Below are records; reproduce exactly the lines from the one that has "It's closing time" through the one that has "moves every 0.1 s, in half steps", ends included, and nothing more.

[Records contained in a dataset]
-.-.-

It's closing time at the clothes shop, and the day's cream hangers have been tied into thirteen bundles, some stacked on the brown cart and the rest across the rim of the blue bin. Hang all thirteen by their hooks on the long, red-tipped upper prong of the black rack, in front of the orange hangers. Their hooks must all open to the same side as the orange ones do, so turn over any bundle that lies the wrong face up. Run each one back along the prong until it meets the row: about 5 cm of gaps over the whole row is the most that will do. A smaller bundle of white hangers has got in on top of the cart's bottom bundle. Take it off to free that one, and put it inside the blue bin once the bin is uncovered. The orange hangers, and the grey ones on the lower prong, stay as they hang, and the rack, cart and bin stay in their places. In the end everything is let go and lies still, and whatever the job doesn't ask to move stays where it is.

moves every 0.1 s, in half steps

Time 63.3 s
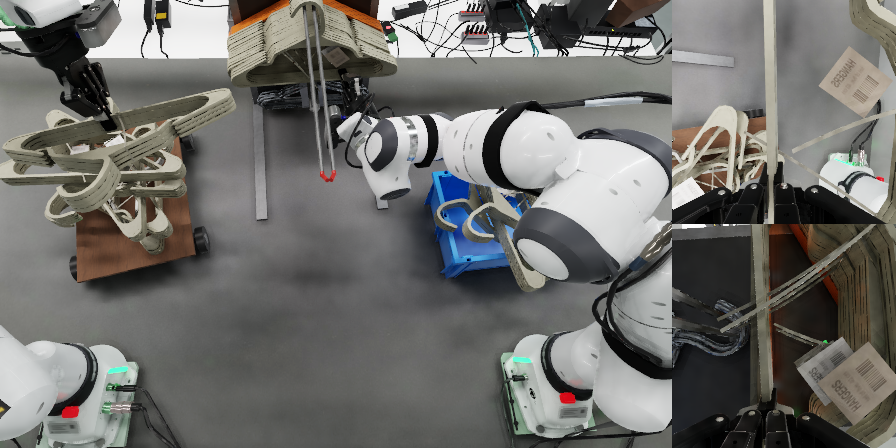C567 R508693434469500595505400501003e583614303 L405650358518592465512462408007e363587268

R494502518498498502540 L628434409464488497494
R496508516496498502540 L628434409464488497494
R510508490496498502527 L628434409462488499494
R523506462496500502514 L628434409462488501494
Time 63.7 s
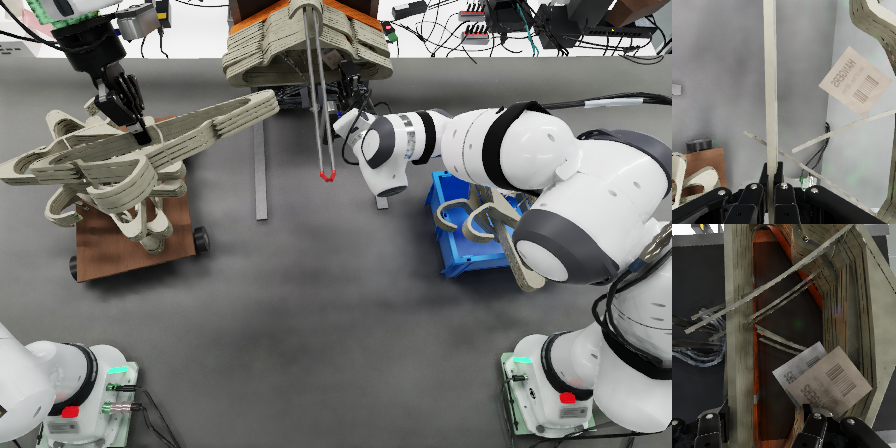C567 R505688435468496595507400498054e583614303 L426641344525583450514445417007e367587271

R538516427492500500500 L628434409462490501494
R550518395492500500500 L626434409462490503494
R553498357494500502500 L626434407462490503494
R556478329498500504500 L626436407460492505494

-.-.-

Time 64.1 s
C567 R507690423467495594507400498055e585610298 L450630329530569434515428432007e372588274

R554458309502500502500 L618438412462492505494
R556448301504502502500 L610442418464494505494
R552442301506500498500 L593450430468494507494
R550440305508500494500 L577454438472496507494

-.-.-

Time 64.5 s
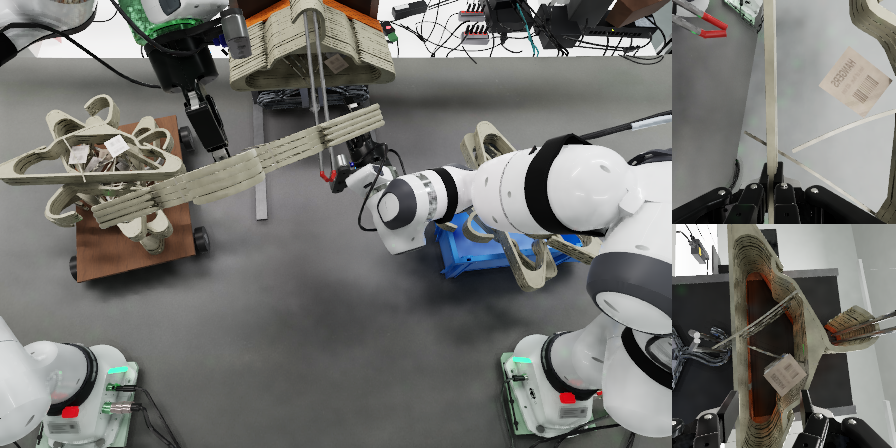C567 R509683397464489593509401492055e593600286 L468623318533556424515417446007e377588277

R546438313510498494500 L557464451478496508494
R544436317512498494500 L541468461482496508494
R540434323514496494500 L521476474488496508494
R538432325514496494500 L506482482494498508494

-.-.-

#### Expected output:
It's closing time at the clothes shop, and the day's cream hangers have been tied into thirteen bundles, some stacked on the brown cart and the rest across the rim of the blue bin. Hang all thirteen by their hooks on the long, red-tipped upper prong of the black rack, in front of the orange hangers. Their hooks must all open to the same side as the orange ones do, so turn over any bundle that lies the wrong face up. Run each one back along the prong until it meets the row: about 5 cm of gaps over the whole row is the most that will do. A smaller bundle of white hangers has got in on top of the cart's bottom bundle. Take it off to free that one, and put it inside the blue bin once the bin is uncovered. The orange hangers, and the grey ones on the lower prong, stay as they hang, and the rack, cart and bin stay in their places. In the end everything is let go and lies still, and whatever the job doesn't ask to move stays where it is.

moves every 0.1 s, in half steps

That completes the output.